Is it nice...sure. Does it solve the ACC's revenue issue? Not even close.

Headed toward a P2 and a p3 with some exceptions (Texas, Notre Dame, Oregon) who are independently wealthy

Nole,

Im not trying to be a jerk here but I always get the sense that you hate the ACC, similar to a former Clemson poster here. If you dont like the ACC, why do you care if the ACC goes away? FSU is going to wind up in a P5 conference no matter what. So why do you keep lamenting about the revenue differential?

Solid question honestly.

I don't hate the ACC. I just don't think FSU fits in the ACC. I think FSU changed itself to try and fit and the end result is 4 straight years of budget cuts, a sub.500 football program for years on end, and a program that lost who forgot who it is.

Most importantly, I don't think FSU can remain nationally relevant in football in the ACC anymore. We are surrounded by competitors that have a $20 million a year head start in revenue and that is about to jump to $30-$40 million a year head start.

I don't know I agree with you in a few areas:

*There will be a P5 moving forward. I don't believe this. Dead weight will be cut. You MIGHT have a P2-3. Tops eventually. Some in the ACC might maybe they all die a slow death.

*FSU will find a home in a power conference? Maybe...as I noted above. I think the current strategy will be killing off a great number of "power conference" teams. Not certain at all FSU will find a home. Just as likely, or more so, that it's left out in the could.

Lastly, every year with revenue gaps this large is not insignificant. Take say 10 SEC schools in the southeast near FSU. If they are at $40 million a year revenue gap for say 10 years compared to FSU....that is $400 million.

Lamenting the revenue gap is acknowleding that reality....it has permanent impact....not temporary. It isn't just an annual blimp on the budget report....it will have permanent impact.

With regards to FSU finding a home in a power conference (assuming the ACC disbands or loses significant stature)...IMO, it would take a confluence of incredibly unlikely events for FSU to ever be relegated. FSU is far-and-away the most valuable property in the ACC. It’s an athletic brand that conferences and the media love because it creates value (synergies) wherever it competes. Of all ACC members, Notre Dame is the only other program that has sufficient brand value to guarantee its future stature in college athletics.

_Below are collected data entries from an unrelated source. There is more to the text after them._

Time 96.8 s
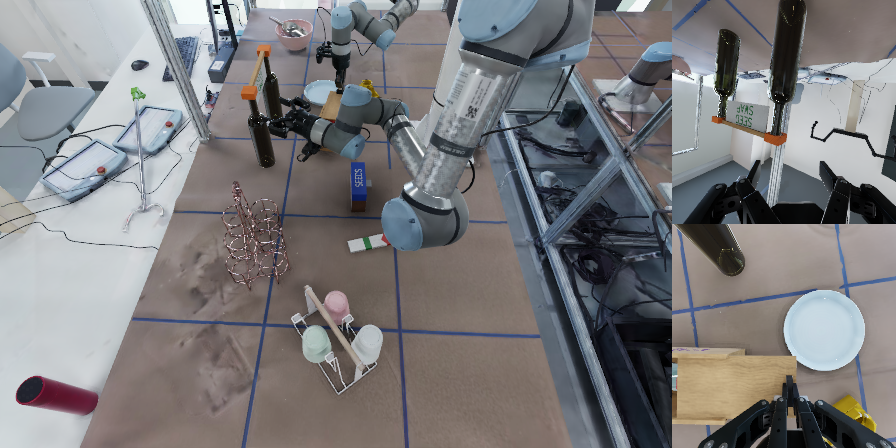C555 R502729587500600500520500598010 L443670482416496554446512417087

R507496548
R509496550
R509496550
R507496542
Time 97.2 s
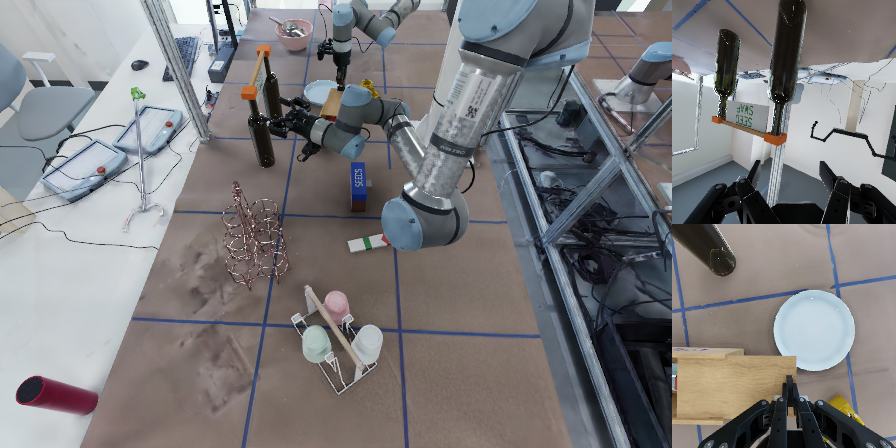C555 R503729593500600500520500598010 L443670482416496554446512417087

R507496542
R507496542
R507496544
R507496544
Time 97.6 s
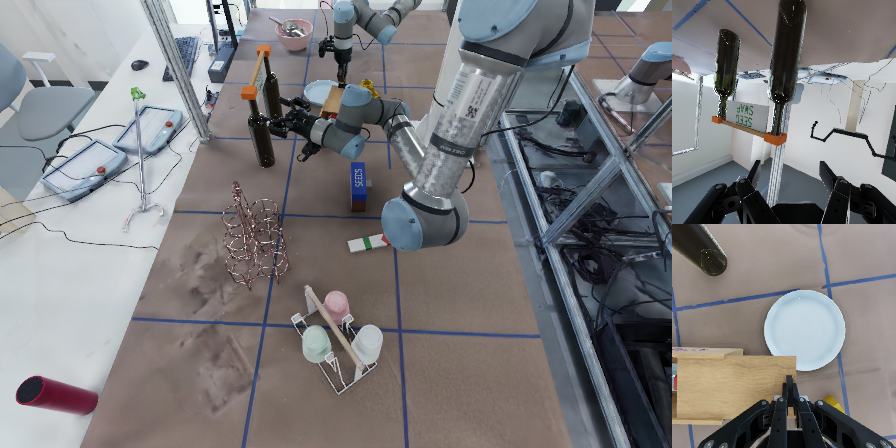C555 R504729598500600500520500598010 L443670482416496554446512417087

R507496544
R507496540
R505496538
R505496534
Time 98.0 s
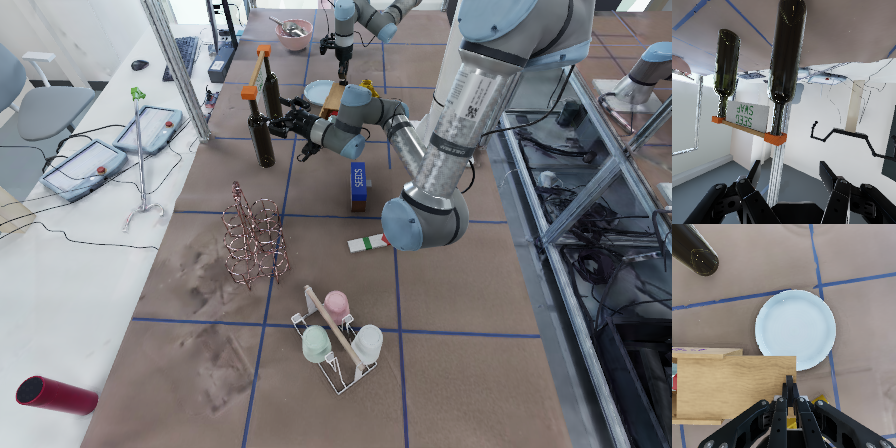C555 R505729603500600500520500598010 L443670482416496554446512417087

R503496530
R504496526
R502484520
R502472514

Theoretically (not suggesting that this scenario will happen), the SEC could somehow swap-out Missouri and Vanderbilt, in exchange for UT-Austin and Oklahoma. This mythical scenario would significantly increase the overall value of each SEC member. Yet FSU would still be able to further enhance the SEC’s value...because FSU has an excellent football tradition, ideal institutional fit and profile, as well as success in other sports.

There is now an opportunity for FSU and Clemson to exert even more influence over the entire ACC. It doesn’t help that, relative to other ACC schools, FSU football has been a soap opera for the past four years. Money could be the future problem for FSU, but the lack of money didn’t create FSU’s current mess. Would division-less scheduling be a good way to improve FSU’s attractiveness? Would making a division switch be a better alternative? How do we encourage ND to schedule more financially meaningful ACC games? FSU is actually in a relatively strong position to further build its brand value.

If you mean additional games over the five per year, that is extremely unlikely.

Ironically, the 2020 season convinced many ND alumni/fans/boosters/administrators to become even more pro-independence.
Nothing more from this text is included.